Wednesday, August 24, 2011

Cheese...and its Relationship to Rice Pudding

Last night, Vanessa posted on Facebook that she was craving a cheese platter from Friar Tuck's Pantry (for some reason, I can't pull up their site to link it, but just google).  Friar Tuck's is a wonderful restaurant in the middle of downtown Round Rock that serves English food.  In some cases, it's English food reinvented for the American palate, but I can live with that.  I've been living without English food for too long to quibble.  But, I digress.  The last time Vanessa and I were in there, she had a cheese platter that brought back all sorts of memories for me.

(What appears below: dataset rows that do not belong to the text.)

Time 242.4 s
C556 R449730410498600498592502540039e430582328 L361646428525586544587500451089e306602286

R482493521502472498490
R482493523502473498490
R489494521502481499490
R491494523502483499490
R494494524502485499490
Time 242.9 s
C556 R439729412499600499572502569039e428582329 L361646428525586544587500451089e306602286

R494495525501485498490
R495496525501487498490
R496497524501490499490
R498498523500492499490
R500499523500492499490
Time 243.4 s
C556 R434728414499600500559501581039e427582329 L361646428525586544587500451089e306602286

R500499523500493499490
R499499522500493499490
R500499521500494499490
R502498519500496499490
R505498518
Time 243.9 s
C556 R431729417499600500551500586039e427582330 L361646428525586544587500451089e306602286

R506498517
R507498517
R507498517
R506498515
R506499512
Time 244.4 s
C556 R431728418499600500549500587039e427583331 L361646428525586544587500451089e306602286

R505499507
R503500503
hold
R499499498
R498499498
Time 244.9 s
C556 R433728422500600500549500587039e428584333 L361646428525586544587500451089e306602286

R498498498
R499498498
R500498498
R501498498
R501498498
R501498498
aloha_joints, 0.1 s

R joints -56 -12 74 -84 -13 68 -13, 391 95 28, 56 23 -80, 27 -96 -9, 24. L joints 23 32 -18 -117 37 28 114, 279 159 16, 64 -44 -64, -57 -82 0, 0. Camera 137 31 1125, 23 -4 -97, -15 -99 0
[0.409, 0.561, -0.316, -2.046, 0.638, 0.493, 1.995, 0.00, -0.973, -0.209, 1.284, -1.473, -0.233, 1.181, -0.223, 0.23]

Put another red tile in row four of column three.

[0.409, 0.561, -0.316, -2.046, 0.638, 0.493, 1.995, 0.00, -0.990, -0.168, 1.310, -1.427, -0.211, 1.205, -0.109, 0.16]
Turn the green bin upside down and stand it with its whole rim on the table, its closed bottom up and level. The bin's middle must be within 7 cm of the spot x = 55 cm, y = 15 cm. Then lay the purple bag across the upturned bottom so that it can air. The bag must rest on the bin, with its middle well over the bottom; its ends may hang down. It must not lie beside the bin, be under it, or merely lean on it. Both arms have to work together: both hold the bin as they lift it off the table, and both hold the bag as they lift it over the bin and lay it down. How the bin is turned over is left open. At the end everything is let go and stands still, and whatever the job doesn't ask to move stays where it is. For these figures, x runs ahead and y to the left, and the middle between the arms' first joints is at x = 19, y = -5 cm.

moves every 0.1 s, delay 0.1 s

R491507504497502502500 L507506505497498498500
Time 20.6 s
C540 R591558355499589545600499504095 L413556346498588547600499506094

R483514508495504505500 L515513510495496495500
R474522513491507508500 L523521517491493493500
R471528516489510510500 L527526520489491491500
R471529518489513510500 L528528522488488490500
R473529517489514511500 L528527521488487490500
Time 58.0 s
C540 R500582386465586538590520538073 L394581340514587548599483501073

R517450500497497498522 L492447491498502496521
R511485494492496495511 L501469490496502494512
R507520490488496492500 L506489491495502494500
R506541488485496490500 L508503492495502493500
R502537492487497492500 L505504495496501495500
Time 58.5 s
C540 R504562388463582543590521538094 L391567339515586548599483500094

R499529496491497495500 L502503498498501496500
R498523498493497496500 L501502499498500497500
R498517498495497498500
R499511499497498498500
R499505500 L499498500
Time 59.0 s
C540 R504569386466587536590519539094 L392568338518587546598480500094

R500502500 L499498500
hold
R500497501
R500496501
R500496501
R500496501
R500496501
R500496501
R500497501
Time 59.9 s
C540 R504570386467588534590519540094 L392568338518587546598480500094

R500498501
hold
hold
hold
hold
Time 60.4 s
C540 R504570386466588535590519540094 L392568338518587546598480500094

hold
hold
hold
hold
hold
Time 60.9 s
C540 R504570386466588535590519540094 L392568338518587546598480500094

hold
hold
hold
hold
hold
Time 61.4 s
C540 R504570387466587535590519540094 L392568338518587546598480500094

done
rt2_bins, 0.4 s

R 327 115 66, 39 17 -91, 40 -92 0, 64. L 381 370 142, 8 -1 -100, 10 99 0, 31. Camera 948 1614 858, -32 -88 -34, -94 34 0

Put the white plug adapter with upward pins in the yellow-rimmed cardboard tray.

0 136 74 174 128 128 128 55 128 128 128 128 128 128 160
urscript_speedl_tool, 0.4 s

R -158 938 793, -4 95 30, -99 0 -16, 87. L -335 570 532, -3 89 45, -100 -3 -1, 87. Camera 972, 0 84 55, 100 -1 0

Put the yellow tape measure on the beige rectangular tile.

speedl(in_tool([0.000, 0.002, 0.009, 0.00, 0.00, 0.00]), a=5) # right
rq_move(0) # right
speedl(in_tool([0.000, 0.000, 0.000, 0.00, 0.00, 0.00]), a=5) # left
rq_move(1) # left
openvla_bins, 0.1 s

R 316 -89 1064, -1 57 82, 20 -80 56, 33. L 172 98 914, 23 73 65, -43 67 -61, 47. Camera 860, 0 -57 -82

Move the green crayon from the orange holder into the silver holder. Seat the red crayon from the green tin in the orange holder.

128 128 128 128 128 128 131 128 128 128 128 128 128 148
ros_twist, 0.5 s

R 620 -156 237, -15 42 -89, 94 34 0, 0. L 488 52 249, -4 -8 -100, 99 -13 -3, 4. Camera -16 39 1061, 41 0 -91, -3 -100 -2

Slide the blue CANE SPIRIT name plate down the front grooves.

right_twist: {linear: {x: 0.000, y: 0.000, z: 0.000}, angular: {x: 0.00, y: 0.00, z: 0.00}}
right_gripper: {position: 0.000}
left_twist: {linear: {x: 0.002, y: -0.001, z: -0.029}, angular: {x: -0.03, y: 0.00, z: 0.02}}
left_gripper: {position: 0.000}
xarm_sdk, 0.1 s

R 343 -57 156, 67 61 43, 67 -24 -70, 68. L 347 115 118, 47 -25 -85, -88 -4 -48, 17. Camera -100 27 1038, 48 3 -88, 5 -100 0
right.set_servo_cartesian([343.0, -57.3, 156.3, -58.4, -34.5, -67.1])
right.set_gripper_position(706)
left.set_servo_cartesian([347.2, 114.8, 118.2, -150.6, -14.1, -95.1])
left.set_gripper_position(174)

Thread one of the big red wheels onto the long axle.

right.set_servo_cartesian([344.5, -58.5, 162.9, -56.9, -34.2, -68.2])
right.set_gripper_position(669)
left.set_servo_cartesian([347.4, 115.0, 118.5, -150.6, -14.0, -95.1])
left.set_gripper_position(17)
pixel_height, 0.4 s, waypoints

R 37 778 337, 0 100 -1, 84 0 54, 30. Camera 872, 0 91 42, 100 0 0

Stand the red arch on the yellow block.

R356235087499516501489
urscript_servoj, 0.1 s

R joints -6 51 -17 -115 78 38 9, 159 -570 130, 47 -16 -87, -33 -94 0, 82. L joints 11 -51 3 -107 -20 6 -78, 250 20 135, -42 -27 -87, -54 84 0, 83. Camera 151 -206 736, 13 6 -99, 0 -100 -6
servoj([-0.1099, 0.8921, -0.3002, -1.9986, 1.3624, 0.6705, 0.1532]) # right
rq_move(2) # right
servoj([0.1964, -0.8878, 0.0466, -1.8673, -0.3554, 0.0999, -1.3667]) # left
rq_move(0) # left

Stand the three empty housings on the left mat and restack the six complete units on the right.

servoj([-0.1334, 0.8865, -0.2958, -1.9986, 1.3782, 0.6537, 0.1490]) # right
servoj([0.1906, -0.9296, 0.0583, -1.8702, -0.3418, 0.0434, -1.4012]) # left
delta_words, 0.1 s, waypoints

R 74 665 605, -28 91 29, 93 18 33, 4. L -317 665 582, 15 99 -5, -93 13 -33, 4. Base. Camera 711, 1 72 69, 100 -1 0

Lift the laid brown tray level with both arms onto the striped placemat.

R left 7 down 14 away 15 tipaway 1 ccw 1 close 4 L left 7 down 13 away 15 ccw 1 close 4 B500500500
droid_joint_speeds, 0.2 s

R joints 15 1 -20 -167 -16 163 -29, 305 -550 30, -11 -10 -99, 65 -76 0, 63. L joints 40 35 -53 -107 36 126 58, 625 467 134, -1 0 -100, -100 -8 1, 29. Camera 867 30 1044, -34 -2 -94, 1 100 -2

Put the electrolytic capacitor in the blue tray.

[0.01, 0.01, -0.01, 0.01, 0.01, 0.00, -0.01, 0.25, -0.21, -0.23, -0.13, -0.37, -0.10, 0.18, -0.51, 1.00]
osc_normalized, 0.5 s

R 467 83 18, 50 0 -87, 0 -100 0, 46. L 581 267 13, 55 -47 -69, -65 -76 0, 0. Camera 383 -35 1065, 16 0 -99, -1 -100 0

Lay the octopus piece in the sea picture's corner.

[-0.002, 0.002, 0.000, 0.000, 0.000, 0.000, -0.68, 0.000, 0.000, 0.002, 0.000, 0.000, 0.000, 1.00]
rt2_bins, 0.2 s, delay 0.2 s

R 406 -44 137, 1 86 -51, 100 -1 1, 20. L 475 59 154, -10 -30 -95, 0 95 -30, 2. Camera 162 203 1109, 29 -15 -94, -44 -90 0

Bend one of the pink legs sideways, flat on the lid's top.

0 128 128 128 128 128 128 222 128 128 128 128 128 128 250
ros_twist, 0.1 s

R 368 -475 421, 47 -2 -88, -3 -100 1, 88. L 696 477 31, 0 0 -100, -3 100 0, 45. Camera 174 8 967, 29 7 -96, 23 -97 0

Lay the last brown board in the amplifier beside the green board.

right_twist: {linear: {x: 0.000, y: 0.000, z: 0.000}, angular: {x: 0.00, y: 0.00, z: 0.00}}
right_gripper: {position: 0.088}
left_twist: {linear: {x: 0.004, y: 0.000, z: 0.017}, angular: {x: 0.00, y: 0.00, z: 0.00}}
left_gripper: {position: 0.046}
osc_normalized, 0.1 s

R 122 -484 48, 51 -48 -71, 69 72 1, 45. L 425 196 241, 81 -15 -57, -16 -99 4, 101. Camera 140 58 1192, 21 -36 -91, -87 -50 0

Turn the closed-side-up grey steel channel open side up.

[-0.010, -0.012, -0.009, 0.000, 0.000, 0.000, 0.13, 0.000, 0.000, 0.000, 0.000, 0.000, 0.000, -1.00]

The last year my family lived in England, I attended the Abbotsford School for Girls (I'm not having much luck with links today, but, yes, it is still there, though the "for Girls" has been dropped).  This was one of those boarding schools that also accepted day pupils.  I was a day pupil, but that included lunch.  Lunch was the same lameness, week after week.  I can't remember what was served on which day...there was a grey uniformity to it...but I do remember that on Thursdays, dessert was rice pudding. 

Dearly Beloved, the smell of the glutinous mass cooking permeated the entire school.  You will have to trust me on this, but it was, and remains, one of the most disgusting odours ever to invade my nostrils.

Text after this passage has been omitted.